CLINICAL OBSERVATIONS:
Neither mortality nor clinical signs were recorded in animals treated at all dose levels investigated (10, 25 and 50% w/w).

BODY WEIGHTS:
Changes in body weight observed during the study were within the expected range for this strain and age of animals.

Preliminary test:

-         Five concentrations (50, 25, 10, 5 and 2.5% w/w) of the test item were selected to be used in the preliminary phase.

-         No signs of toxicity (clinical signs or toxicologically relevant body weight losses) were observed at any of the tested concentrations.

-         The evaluation of visible reactions showed no erythema at any of the concentrations investigated (50, 25, 10, 5 and 2.5% w/w).

-         The evaluation of ear thickness indicated that no significant increase was induced by treatment (values of Day 6 compared to Day 1).

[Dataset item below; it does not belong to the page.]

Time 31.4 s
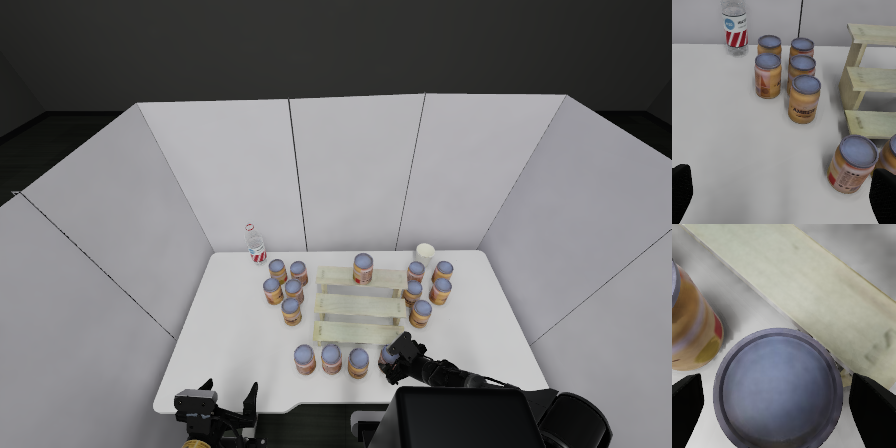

-         The evaluation of ear punch weight indicated that no relevant increase was observed in the treated animals, when compared to the animals treated with the vehicle.

 

Based on the results described above, the highest concentration selected for the main assay was 50% w/w.

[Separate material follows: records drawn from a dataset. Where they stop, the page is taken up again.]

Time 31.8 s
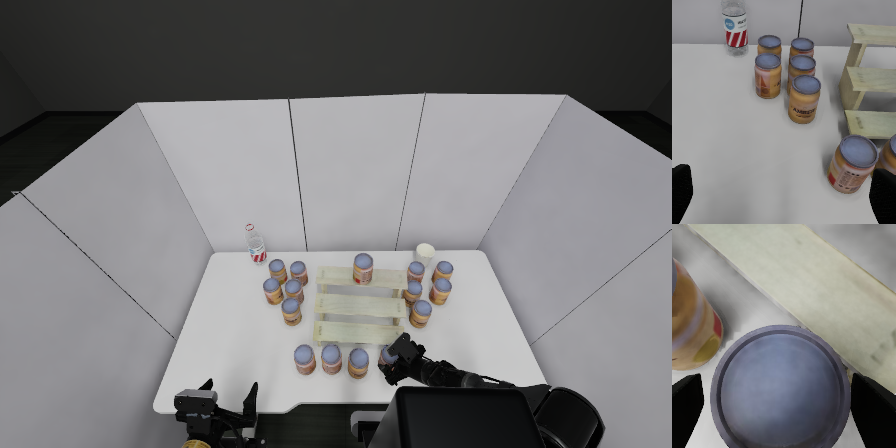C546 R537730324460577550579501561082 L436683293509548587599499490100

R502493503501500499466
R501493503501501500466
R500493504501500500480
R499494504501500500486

Interpretation of results:
Category 1 (skin sensitising) based on GHS criteria
Conclusions:
In an LLNA BrdU-Elisa test (according to OECD 442b) a marked increase in cell proliferation of draining lymph nodes was observed in the high, medium and low dose groups with Stimulation Indices of 3.07, 4.77 and 4.64, respectively. Dunnett’s test showed a statistically significant difference (p < 0.01) between medium and low dose groups and negative control group, indicating that the test item may elicit a sensitisation response.
Executive summary:

In a dermal sensitization study (442B) with the test item (87.9%) four female CBA/JN mice were tested at concentrations of 50, 25 and 10% w/w in acetone/olive oil (4:1 v/v) using the LLNA:BrdU-ELISA method. As positive control hexyl cinnamic aldehyde was used and a stimulation index of 8.49 was calculated indicating the validity of the test system. No mortality nor clinical signs were recorded in any animal. Changes in body weight observed during the study were within the expected range for this strain and age of animals. An increase in cell proliferation of draining lymph nodes was observed in the high, medium and low dose groups with Stimulation Indices of 3.07, 4.77 and 4.64, respectively. Dunnett’s test showed a statistically significant difference (p < 0.01) between medium and low dose groups and negative control group. In this study the test item is a dermal sensitizer (Skin Sens 1, H317). Subcategorisation into 1A/1B is not possible as the EC3 value could not be calculated as the stimulation indices of all concentrations were above 3.

Endpoint conclusion
Endpoint conclusion:
adverse effect observed (sensitising)
Additional information:

The potential of the target substance (87.9% purity) to cause skin sensitisation reactions following topical application to the skin of CBA/JN mice, was assessed using the LLNA: BrdU-ELISA method (OECD 442B). Based on the results from a preliminary test the test item was topically administered at concentrations of 50, 25 and 10% w/w, in acetone:olive oil 4:1 (v/v) in the main assay. No mortality nor clinical signs were recorded in any animal. Changes in body weight observed during the study were within the expected range for this strain and age of animals. An increase in cell proliferation of draining lymph nodes was observed in the high, medium and low dose groups with Stimulation Indices of 3.07, 4.77 and 4.64, respectively. Dunnett’s test showed a statistically significant difference (p < 0.01) between medium and low dose groups and negative control group, indicating that the test item may elicit a sensitisation response.

Respiratory sensitisation

Endpoint conclusion
Endpoint conclusion:
no study available

Justification for classification or non-classification

In a dermal sensitization study according to OECD 442B, female mice were tested positve for the target substance. Based on the results, classification of the target substance is warranted (Skin Sens. 1, H317). Subcategorisation into 1A/1B is not possible as the EC3 value could not be determined as the stimulation indices of all concentrations were above 3.